MANAMA/DUBAI (Reuters) - Bahrain’s foreign minister said Monday Saudi and UAE forces called in to help quell street unrest would leave only when “any external threat” he associated with Iran was seen to be gone.
Pro-democracy demonstrators in Bahrain have denied any link with the Islamic Republic.
Bahrain’s prime minister described the several weeks of anti-government protests by the Sunni Muslim-ruled country’s disaffected Shi’ite majority as a coup attempt and said those who took part would be held to account.
The mostly Shi’ite protesters in the outpouring of unrest in February and March demanded more freedom, an end to discrimination and a constitutional monarchy in Bahrain, a U.S. ally that hosts Washington’s Fifth Fleet.
Bahraini rulers crushed the protests last month, deploying security forces in the capital and calling in troops from Gulf neighbours Saudi Arabia and the UAE under the aegis of a Gulf defence pact, a move demonstrators saw as an act of war.
Foreign Minister Sheikh Khaled bin Ahmed al-Khalifa hinted that Gulf troops could be there for some time, saying they would remain until what he described as a threat to Gulf Arab countries from nearby Shi’ite power Iran was over.
“There are no Saudi forces, there are GCC (Gulf Cooperation Council) forces and they will leave when they are done with any external threat,” he told Reuters on the sidelines of a conference in the United Arab Emirates.
Asked to elaborate, he said: “The external threat is a regional one. The external threat is a complete misunderstanding between the GCC and Iran. This is a threat.”
“I am not pointing fingers here, but what we are seeing from Iran, on Bahrain, on Saudi Arabia, on Kuwait, the occupation of the islands of the Emirates, doesn’t make the situation a positive one. It keeps it a constant threat, and ongoing one.”
The protesters said they had no loyalty to Iran, rejecting accusations by Bahraini officials that they were supported by the Islamic Republic and the Shi’ite militant movement Hezbollah, which denied training demonstrators.

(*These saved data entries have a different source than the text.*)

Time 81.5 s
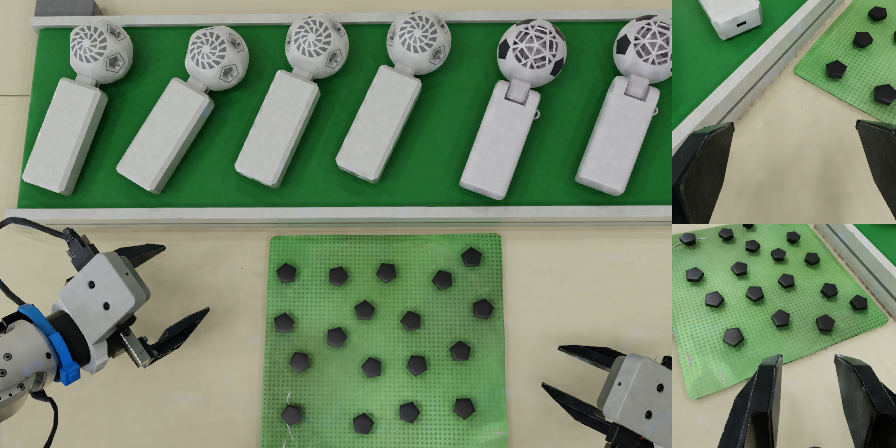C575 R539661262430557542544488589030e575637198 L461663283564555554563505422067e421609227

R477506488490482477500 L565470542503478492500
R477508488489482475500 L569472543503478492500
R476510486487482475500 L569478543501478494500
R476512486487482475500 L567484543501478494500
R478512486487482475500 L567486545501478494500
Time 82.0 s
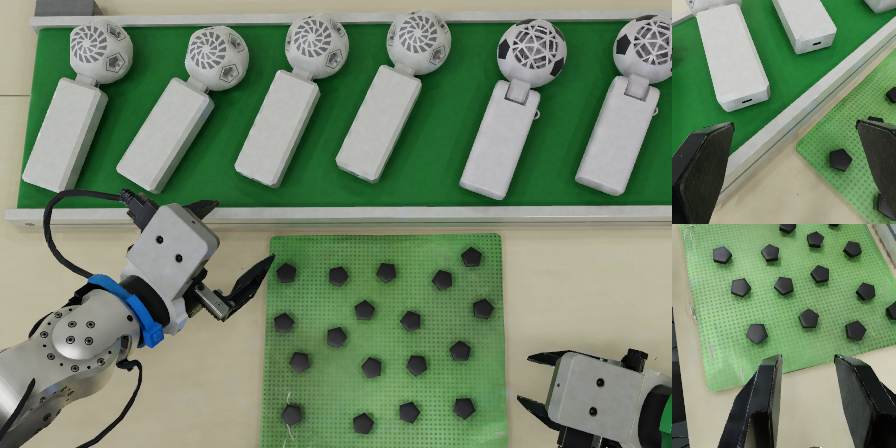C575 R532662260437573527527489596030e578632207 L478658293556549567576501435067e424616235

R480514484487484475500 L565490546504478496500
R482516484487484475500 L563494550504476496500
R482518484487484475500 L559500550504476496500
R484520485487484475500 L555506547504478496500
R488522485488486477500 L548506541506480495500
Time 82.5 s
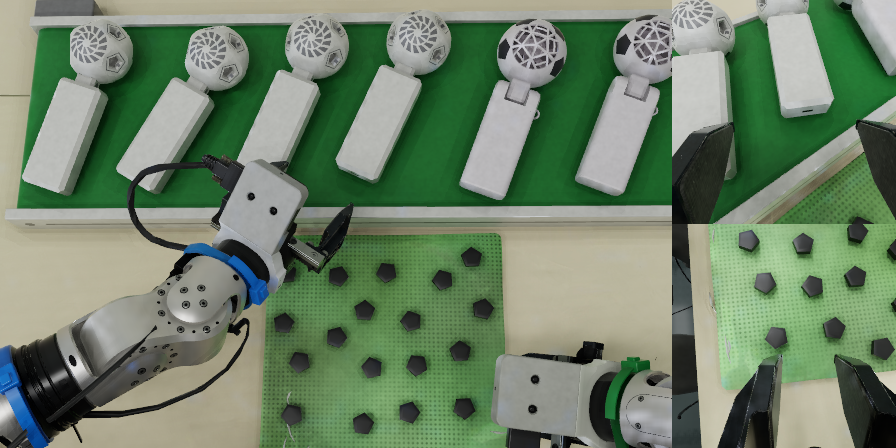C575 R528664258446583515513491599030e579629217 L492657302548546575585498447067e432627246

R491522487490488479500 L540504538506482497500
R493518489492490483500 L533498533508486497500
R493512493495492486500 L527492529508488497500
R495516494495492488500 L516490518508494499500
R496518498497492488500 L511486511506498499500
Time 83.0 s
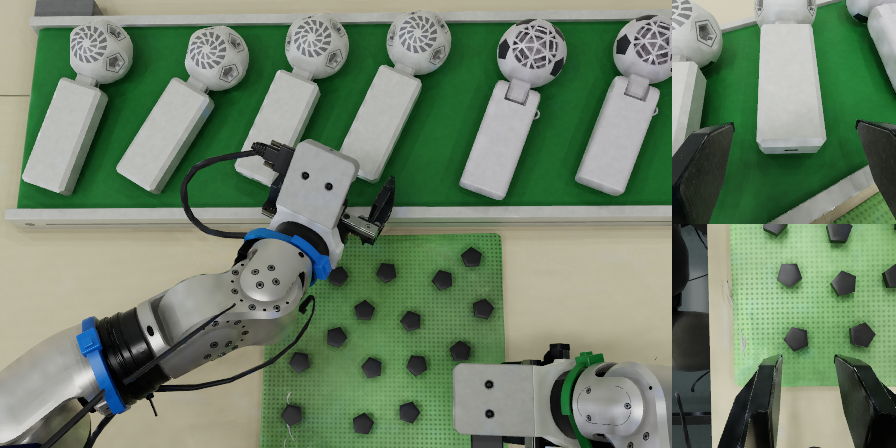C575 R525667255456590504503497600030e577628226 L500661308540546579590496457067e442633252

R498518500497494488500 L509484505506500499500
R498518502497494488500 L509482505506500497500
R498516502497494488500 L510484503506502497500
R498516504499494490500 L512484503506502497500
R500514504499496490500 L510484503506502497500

Iran complained to the United Nations about the deployment of GCC forces in Bahrain and said it could not remain indifferent to the crackdown on protests.
“Bahrain has witnessed a coup attempt,” Prime Minister Sheikh Khalifa bin Salman al-Khalifa said in remarks carried by pro-government media Monday. “No violators would get away with it. All co-conspirators and abettors must be held accountable.”
The unrest has stirred tension in the world’s leading oil-exporting region as Sunni Gulf states including Saudi Arabia and Iran have traded accusations of meddling in Bahrain affairs.
The government has arrested hundreds of people who took part in the protests and state-owned firms have fired Shi’ite workers who were absent from work during a strike called for by unions.
The International Trade Union Confederation said in a statement that about 2,000 workers who took part in the protests had been sacked, including 22 local trade union leaders. “The authorities are clearly targeting and discriminating against workers due to their involvement in union activities,” the trade union group said. It called for the International Labour Organisation to form a commission to probe the firings.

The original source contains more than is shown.